A new revision of the PCI-DSS and PA-DSS will be released soon, which seems to set apart the SSL from the list of "strong cryptography" components. Thus, the TLS protocol is been set as the new standard for creating secure channels to encrypt data in transit, as the protocol to connect client and server when using asymmetric encryption.

We all know that the POODLE attack has played a big role on this change, and who knows what else could happen next while most of the users are still using the TLS 1.0?

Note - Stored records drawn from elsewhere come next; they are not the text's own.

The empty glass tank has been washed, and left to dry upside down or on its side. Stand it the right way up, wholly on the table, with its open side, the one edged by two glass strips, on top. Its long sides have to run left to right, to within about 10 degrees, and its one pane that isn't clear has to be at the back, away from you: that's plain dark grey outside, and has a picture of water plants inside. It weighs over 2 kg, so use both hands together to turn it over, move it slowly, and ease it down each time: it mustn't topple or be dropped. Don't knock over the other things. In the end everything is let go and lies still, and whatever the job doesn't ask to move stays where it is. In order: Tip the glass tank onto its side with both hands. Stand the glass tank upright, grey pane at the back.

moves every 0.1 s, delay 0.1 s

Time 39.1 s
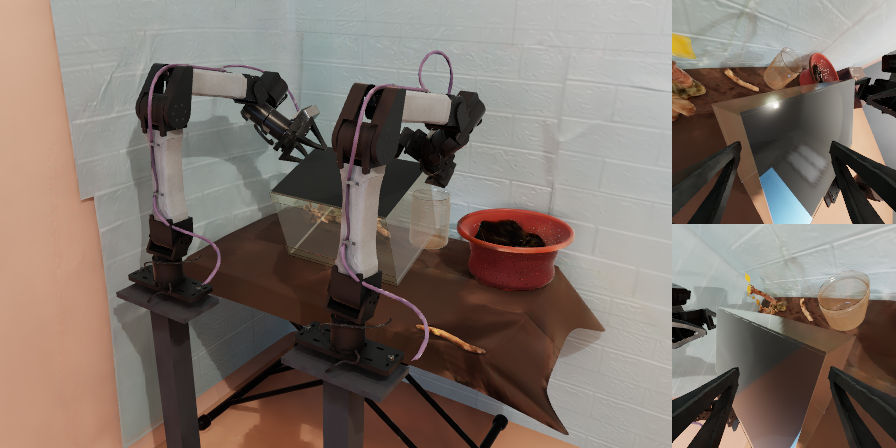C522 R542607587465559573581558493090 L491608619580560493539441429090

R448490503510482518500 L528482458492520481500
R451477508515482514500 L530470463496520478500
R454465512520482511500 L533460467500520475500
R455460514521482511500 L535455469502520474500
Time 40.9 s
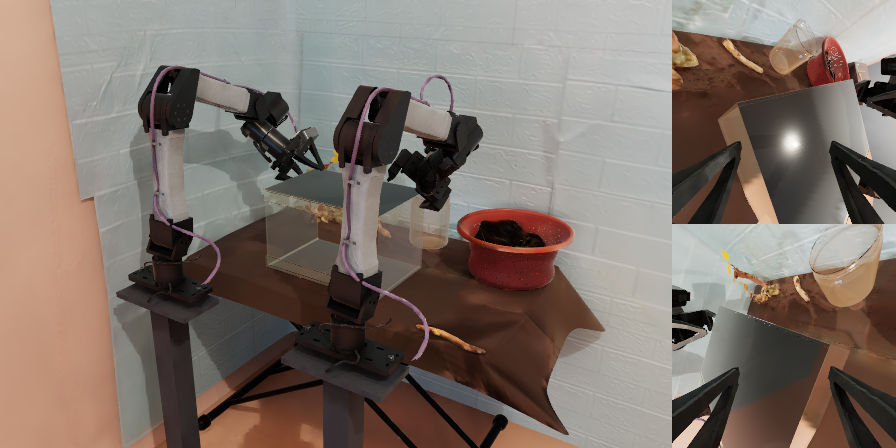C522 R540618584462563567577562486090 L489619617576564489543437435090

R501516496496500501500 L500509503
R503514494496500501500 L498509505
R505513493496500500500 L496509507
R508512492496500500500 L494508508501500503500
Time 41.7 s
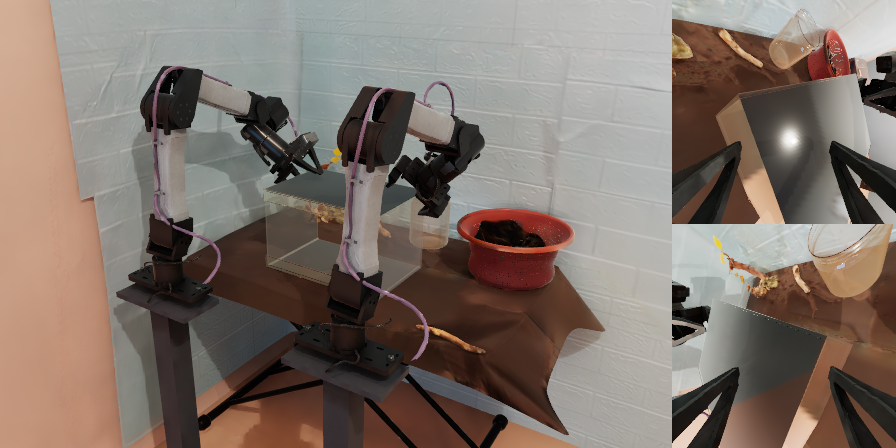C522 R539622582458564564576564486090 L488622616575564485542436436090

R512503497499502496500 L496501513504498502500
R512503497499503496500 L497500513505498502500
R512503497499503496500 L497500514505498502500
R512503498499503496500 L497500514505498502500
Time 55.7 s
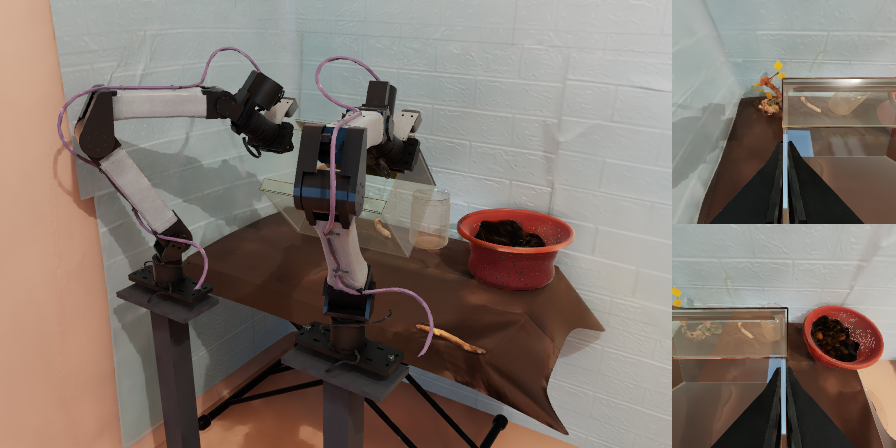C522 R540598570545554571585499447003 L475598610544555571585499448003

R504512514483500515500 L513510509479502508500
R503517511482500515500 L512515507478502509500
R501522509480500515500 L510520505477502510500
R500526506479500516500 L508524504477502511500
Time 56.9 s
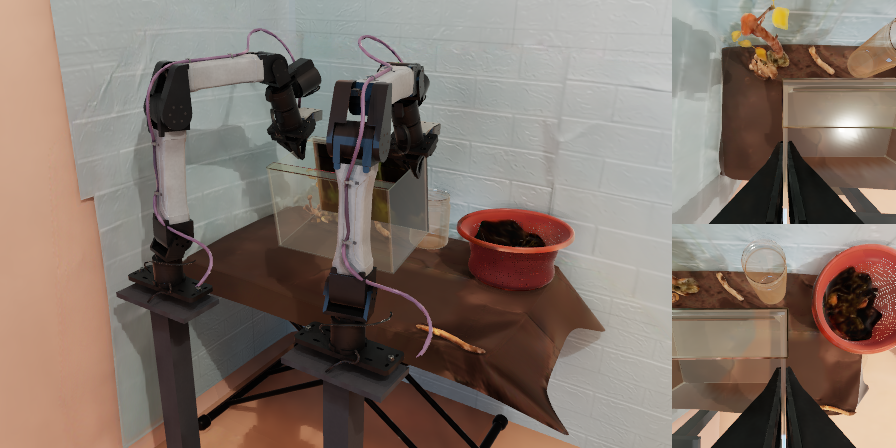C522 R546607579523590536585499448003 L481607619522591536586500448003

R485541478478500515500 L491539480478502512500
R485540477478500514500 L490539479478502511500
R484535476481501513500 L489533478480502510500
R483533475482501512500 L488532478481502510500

It is worth pointing out that the cryptographic algorithms are fairly secure when used with good key lengths, such as AES 128b, RSA 2048b, hashing with SHA-256 or above, or even better when the Elliptic Curve Cryptography (ECC) algorithms are implemented. However, the security flaws mostly reside on the protocols and cipher suites implementations. That’s why the SSL protocol poses a serious risk to ensure confidentiality and integrity of data being transferred between two hosts.

Looks like the draft version of TLS v1.3 will gain more visibility than ever before, and the CA/B Forum will raise more discussions between CAs and Browser vendors (Microsoft, Mozilla, Apple, Google) to define the new official standard/recommended/preferred protocol to provide communications security over the Internet.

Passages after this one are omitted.